Jonathan Gruber is one of the intellectual godfathers of Obamacare. Here’s what he said last year about it:
“This bill was written in a tortured way to make sure CBO did not score the mandate as taxes,” he said during a panel discussion at the University of Pennsylvania in October, 2013. “Lack of transparency is a huge political advantage. And basically, call it the ‘stupidity of the American voter’ or whatever, but basically that was really, really critical to getting the thing to pass.”
….”In terms of risk-rated subsidies, if you had a law which explicitly said that healthy people pay in and sick people get money, it would not have passed,” he said. “You can’t do it politically, you just literally cannot do it. It’s not only transparent financing but also transparent spending.”
I gather this has created a mini-firestorm, and obviously I understand why. If you imply that a bill was structured to take advantage of the “stupidity” of the American voter, that’s just bound to come back to haunt you. So the radio yammerheads are having a field day, and I guess I don’t blame them.
But if we can take just a half step up from radio yammerhead land, did Gruber say anything that isn’t common knowledge? I’m not playing faux naive here. I’m serious. Basically, Gruber said two things.
First, he noted that it was important to make sure the mandate wasn’t scored as a tax by the CBO. Indeed it was, and this was a topic of frequent discussion while the bill was being debated. We can all argue about whether this was an example of the CBO scoring process being gamed, but it has nothing to do with the American voter. Rather, it has everything to do with the American congressman, who’s afraid to vote for anything unless it comes packaged with a nice, neat bow bearing an arbitrary, predetermined price tag.

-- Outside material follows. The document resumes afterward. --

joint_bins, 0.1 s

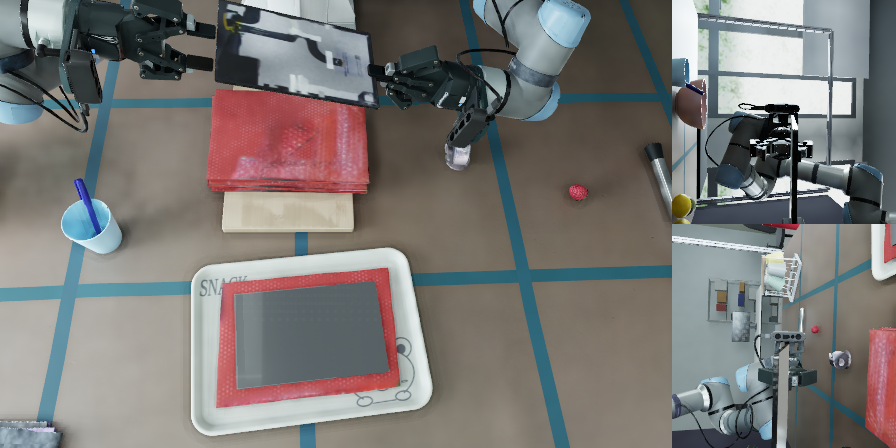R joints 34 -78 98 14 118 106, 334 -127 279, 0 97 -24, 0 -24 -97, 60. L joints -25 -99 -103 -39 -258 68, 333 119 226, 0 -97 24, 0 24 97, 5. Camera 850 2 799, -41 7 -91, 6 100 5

As for risk-rated subsidies, I don’t even know what Gruber is talking about here. Of course healthy people pay in and sick people get money. It’s health insurance. That’s how it works. Once again, this was a common topic of discussion while the bill was being debated—in fact, one that opponents of the bill talked about constantly. They complained endlessly that healthy young people would pay relatively higher rates than they deserved, while older, sicker people would get a relative break on their premiums. This was no big secret, but the bill passed anyway.
It’s true that the average Joe didn’t know anything about this, but not because the average Joe is stupid. It’s because most people simply don’t pay attention to this stuff even slightly. The fraction of the electorate that cares about the minutiae of policymaking could be stored in a pickle jar. That’s just life.
So basically, Gruber foolishly made a comment about the stupidity of the American voter—a comment that wasn’t even right, I think. But that’s it. Everything else he said was common knowledge during 2009 and 2010 among the pickle jar set. If you cared about policy, you knew this stuff. If you didn’t, you didn’t. But that’s true of everything, isn’t it?